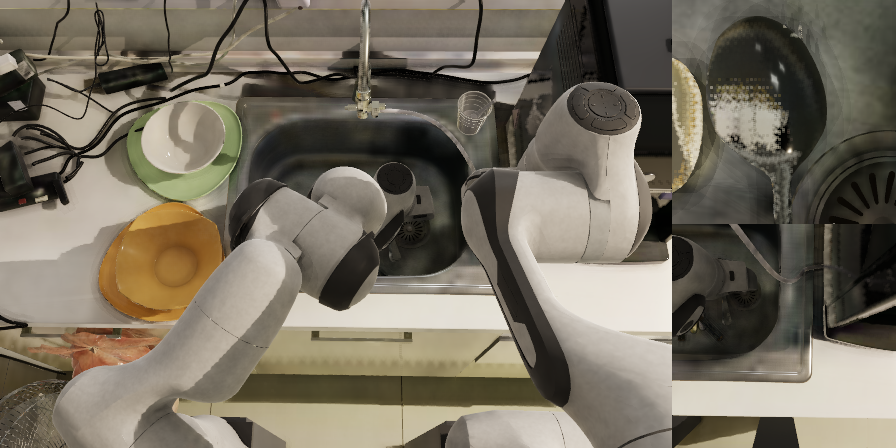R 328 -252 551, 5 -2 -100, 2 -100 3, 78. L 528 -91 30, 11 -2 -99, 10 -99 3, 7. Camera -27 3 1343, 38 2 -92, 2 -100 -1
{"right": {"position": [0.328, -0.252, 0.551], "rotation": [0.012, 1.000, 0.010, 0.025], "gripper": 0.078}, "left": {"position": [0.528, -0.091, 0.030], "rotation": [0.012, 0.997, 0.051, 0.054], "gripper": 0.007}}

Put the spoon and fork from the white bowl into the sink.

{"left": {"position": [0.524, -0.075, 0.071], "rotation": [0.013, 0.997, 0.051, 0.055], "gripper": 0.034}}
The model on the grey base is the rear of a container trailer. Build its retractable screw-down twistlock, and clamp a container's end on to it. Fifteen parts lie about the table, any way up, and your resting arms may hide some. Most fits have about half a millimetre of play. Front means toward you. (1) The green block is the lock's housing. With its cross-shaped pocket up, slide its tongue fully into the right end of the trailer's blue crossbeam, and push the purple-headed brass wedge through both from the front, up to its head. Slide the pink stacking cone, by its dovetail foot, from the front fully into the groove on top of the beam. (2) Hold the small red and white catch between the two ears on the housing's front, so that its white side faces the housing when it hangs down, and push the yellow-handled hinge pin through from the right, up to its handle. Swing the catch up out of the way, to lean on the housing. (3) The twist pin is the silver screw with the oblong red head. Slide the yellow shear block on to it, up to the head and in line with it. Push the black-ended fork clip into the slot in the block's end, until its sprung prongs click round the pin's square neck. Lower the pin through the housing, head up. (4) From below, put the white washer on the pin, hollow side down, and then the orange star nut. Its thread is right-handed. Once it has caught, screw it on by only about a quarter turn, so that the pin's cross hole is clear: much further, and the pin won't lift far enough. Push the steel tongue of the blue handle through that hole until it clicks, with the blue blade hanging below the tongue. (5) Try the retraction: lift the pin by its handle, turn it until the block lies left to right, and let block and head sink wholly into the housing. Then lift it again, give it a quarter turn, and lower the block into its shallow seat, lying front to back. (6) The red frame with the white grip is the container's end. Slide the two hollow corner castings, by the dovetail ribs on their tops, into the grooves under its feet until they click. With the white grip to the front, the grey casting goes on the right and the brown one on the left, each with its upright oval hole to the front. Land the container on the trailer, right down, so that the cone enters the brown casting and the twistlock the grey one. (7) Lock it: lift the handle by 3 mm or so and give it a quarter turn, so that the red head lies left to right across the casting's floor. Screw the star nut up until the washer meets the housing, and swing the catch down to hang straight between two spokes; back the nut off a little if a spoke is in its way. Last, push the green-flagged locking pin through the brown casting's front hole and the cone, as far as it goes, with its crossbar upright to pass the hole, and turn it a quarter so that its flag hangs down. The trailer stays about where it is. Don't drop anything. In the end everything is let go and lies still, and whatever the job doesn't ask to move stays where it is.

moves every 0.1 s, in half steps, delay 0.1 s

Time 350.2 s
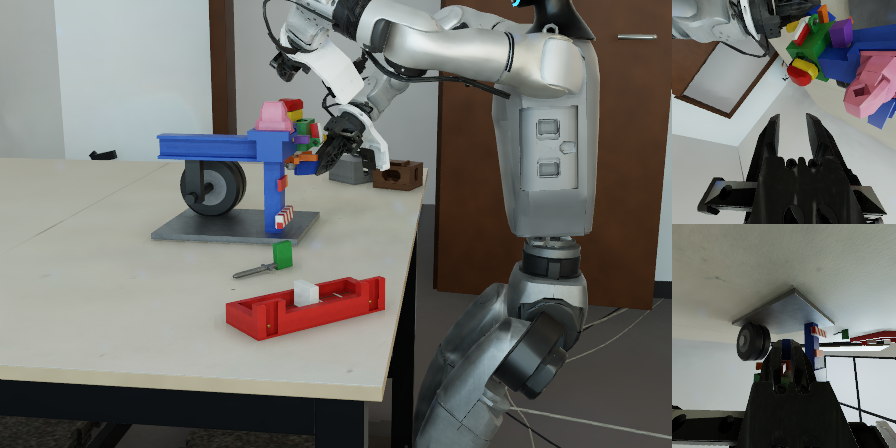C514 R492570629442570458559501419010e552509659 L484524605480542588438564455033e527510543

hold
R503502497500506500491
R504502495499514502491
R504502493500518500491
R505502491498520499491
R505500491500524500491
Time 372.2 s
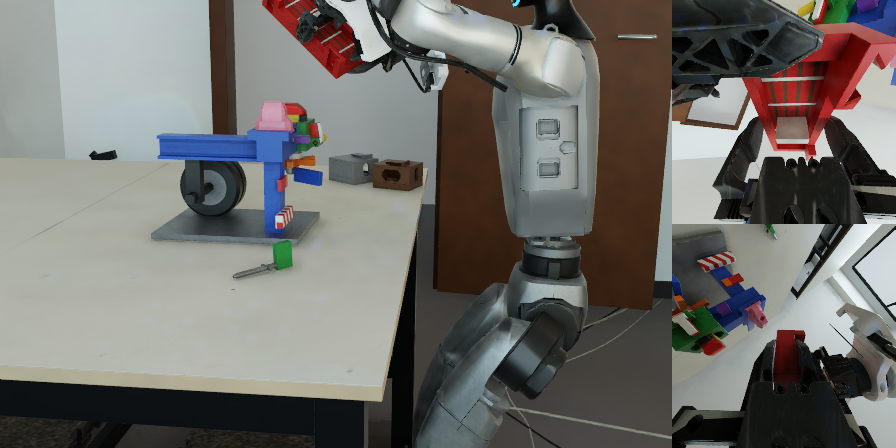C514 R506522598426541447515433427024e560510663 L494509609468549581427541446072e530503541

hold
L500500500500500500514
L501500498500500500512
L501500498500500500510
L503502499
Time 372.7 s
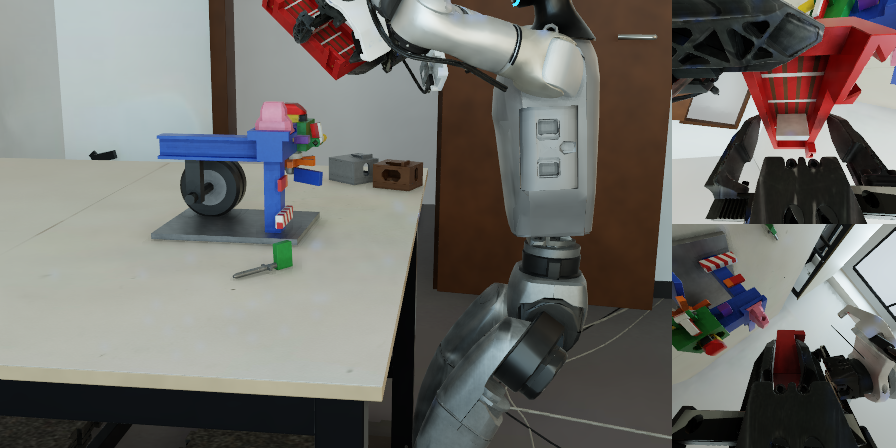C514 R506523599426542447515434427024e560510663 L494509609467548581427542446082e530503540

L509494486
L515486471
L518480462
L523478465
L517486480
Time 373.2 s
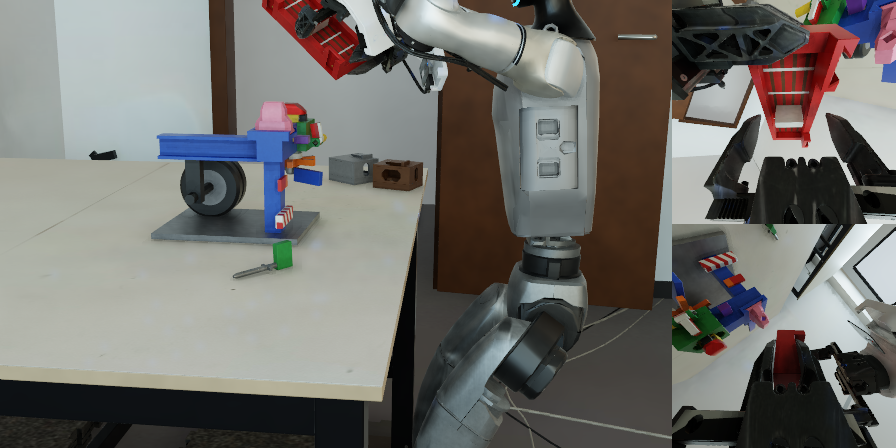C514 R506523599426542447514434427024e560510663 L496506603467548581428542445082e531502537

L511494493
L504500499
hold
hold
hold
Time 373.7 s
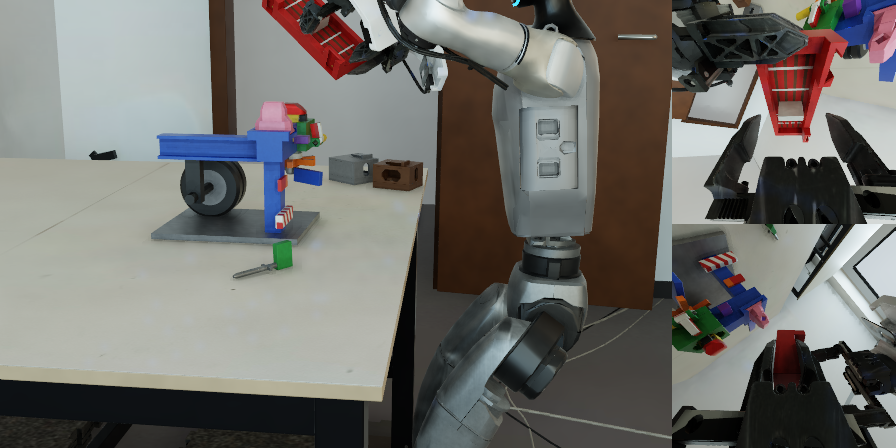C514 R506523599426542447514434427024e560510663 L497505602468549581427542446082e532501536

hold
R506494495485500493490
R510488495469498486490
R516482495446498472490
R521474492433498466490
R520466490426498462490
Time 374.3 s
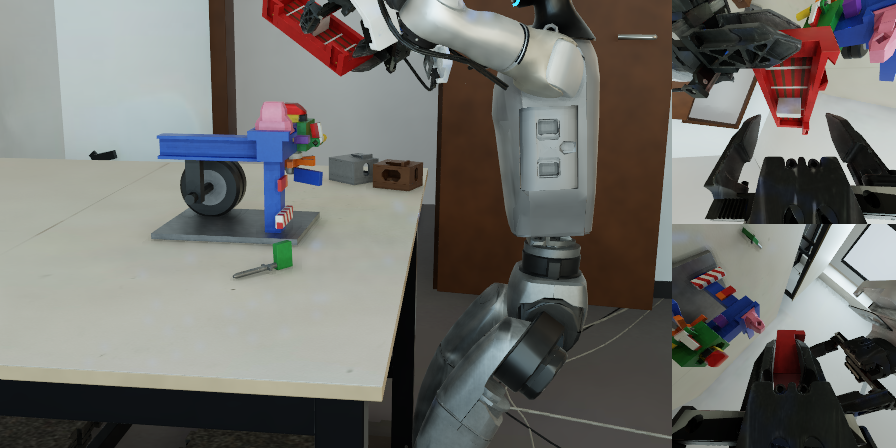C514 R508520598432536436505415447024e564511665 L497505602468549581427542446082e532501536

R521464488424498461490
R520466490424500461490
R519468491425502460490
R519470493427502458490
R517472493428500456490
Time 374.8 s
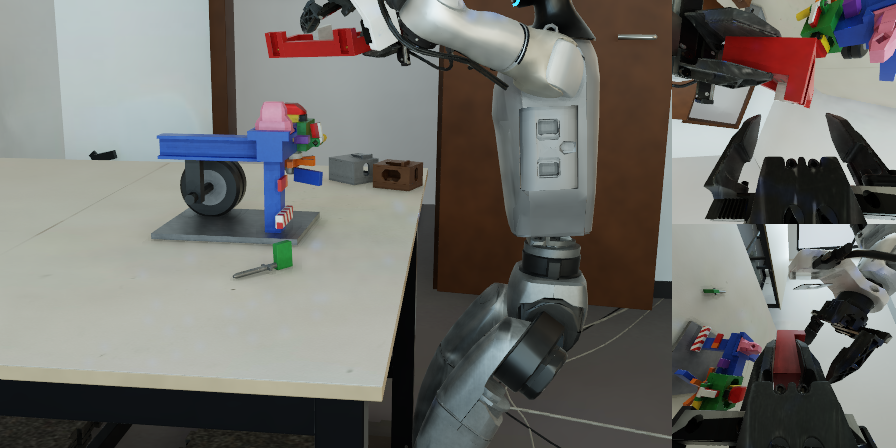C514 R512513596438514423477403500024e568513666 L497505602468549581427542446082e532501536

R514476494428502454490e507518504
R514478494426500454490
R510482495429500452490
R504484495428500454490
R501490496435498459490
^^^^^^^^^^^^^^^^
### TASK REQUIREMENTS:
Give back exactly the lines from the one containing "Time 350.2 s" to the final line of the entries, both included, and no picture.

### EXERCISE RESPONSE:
Time 350.2 s
C514 R492570629442570458559501419010e552509659 L484524605480542588438564455033e527510543

hold
R503502497500506500491
R504502495499514502491
R504502493500518500491
R505502491498520499491
R505500491500524500491
Time 372.2 s
C514 R506522598426541447515433427024e560510663 L494509609468549581427541446072e530503541

hold
L500500500500500500514
L501500498500500500512
L501500498500500500510
L503502499
Time 372.7 s
C514 R506523599426542447515434427024e560510663 L494509609467548581427542446082e530503540

L509494486
L515486471
L518480462
L523478465
L517486480
Time 373.2 s
C514 R506523599426542447514434427024e560510663 L496506603467548581428542445082e531502537

L511494493
L504500499
hold
hold
hold
Time 373.7 s
C514 R506523599426542447514434427024e560510663 L497505602468549581427542446082e532501536

hold
R506494495485500493490
R510488495469498486490
R516482495446498472490
R521474492433498466490
R520466490426498462490
Time 374.3 s
C514 R508520598432536436505415447024e564511665 L497505602468549581427542446082e532501536

R521464488424498461490
R520466490424500461490
R519468491425502460490
R519470493427502458490
R517472493428500456490
Time 374.8 s
C514 R512513596438514423477403500024e568513666 L497505602468549581427542446082e532501536

R514476494428502454490e507518504
R514478494426500454490
R510482495429500452490
R504484495428500454490
R501490496435498459490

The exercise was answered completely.